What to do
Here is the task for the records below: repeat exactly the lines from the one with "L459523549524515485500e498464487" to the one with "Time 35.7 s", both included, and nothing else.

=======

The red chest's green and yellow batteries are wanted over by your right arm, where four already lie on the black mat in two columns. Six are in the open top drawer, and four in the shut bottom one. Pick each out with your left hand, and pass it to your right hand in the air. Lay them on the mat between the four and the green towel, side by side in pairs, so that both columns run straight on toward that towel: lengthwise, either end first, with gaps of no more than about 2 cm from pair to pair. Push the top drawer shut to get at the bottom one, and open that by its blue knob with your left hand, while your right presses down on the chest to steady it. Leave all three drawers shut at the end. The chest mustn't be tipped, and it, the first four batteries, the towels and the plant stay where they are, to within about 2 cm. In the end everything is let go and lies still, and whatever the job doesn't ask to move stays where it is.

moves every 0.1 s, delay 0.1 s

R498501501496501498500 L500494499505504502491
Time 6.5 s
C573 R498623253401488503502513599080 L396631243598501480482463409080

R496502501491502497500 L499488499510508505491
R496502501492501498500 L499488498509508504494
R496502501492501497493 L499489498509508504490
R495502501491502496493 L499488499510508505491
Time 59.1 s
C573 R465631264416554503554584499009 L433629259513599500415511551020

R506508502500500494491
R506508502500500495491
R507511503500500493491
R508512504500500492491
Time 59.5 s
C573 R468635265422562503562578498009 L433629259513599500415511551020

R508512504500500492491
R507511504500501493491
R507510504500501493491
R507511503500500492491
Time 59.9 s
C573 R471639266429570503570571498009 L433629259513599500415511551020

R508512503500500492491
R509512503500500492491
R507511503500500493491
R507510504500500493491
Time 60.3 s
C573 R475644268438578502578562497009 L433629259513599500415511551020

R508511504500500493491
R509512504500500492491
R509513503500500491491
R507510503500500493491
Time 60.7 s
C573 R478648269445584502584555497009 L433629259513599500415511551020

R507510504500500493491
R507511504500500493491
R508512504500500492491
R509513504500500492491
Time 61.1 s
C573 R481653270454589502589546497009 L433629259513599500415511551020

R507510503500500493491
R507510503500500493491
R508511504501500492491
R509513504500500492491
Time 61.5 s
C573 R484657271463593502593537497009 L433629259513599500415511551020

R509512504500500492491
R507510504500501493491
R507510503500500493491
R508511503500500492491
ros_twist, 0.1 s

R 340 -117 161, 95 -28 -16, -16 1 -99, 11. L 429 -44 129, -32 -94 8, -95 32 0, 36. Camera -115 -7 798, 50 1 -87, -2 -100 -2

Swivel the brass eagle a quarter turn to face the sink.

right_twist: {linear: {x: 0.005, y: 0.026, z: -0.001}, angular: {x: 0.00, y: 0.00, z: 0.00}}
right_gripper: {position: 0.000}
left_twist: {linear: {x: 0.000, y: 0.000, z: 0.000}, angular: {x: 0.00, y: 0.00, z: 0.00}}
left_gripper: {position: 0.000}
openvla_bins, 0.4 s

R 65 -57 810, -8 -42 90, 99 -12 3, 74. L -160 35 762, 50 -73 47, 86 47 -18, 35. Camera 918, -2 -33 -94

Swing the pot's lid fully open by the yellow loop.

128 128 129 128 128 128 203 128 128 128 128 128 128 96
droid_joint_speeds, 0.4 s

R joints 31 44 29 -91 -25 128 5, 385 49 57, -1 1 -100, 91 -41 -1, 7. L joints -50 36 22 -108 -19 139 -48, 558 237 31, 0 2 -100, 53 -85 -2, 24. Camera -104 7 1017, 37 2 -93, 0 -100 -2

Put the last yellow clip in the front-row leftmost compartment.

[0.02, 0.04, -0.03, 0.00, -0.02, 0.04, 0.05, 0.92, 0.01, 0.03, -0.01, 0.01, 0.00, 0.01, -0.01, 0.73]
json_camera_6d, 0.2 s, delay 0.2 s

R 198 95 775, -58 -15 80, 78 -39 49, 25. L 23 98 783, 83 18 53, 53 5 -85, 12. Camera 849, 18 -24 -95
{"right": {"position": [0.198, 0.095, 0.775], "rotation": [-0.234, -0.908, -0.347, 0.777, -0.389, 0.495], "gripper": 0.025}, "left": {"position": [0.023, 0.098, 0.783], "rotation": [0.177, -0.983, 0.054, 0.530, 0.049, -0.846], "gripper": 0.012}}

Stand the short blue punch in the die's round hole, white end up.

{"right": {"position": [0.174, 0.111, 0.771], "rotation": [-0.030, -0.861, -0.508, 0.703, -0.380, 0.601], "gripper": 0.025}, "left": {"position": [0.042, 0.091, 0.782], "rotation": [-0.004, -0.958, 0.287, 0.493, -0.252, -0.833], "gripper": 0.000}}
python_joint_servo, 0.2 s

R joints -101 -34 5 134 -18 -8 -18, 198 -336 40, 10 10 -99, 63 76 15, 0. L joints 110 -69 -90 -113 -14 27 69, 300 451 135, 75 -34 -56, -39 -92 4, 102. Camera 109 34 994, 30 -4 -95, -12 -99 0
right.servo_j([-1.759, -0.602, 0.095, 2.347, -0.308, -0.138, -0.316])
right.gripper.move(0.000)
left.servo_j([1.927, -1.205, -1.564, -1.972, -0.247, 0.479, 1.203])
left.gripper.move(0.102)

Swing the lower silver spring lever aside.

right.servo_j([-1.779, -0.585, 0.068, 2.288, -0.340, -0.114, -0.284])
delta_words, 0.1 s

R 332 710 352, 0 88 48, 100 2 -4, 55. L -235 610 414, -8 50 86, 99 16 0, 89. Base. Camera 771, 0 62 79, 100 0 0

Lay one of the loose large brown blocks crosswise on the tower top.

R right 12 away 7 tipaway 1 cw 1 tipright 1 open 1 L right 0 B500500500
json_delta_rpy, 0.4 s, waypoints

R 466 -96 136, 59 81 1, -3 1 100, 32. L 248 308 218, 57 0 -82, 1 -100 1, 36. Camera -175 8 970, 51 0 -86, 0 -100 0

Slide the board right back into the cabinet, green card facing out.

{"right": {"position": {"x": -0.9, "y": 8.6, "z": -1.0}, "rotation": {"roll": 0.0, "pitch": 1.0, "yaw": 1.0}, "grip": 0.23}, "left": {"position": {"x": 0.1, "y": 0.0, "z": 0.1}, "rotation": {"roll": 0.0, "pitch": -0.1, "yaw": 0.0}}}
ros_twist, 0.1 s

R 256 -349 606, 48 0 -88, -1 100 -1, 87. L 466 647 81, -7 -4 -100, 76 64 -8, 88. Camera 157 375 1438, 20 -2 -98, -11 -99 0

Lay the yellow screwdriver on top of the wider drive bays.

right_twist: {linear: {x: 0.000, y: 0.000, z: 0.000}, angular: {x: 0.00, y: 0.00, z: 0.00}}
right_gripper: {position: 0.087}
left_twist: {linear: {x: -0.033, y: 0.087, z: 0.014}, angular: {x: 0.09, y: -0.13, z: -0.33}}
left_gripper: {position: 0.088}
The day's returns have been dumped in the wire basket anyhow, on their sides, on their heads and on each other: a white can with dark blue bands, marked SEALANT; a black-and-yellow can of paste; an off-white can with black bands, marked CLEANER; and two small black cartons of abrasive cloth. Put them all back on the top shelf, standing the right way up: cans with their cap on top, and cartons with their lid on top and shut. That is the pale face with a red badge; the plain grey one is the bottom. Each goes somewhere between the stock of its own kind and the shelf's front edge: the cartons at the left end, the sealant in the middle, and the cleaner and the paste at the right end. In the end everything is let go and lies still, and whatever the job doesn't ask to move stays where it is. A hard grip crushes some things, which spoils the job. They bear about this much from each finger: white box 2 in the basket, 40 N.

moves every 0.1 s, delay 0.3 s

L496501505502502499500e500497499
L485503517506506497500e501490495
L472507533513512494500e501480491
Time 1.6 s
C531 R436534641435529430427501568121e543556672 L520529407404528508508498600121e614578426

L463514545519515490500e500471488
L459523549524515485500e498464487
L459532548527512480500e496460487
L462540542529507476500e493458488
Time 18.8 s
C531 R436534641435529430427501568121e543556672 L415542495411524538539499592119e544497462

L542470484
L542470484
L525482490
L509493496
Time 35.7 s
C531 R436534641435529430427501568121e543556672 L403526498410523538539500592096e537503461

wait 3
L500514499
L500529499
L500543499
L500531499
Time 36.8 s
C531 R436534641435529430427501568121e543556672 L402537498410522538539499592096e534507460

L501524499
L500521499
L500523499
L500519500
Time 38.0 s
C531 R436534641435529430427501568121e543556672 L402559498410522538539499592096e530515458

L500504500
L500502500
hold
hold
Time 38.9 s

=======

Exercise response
L459523549524515485500e498464487
L459532548527512480500e496460487
L462540542529507476500e493458488
Time 18.8 s
C531 R436534641435529430427501568121e543556672 L415542495411524538539499592119e544497462

L542470484
L542470484
L525482490
L509493496
Time 35.7 s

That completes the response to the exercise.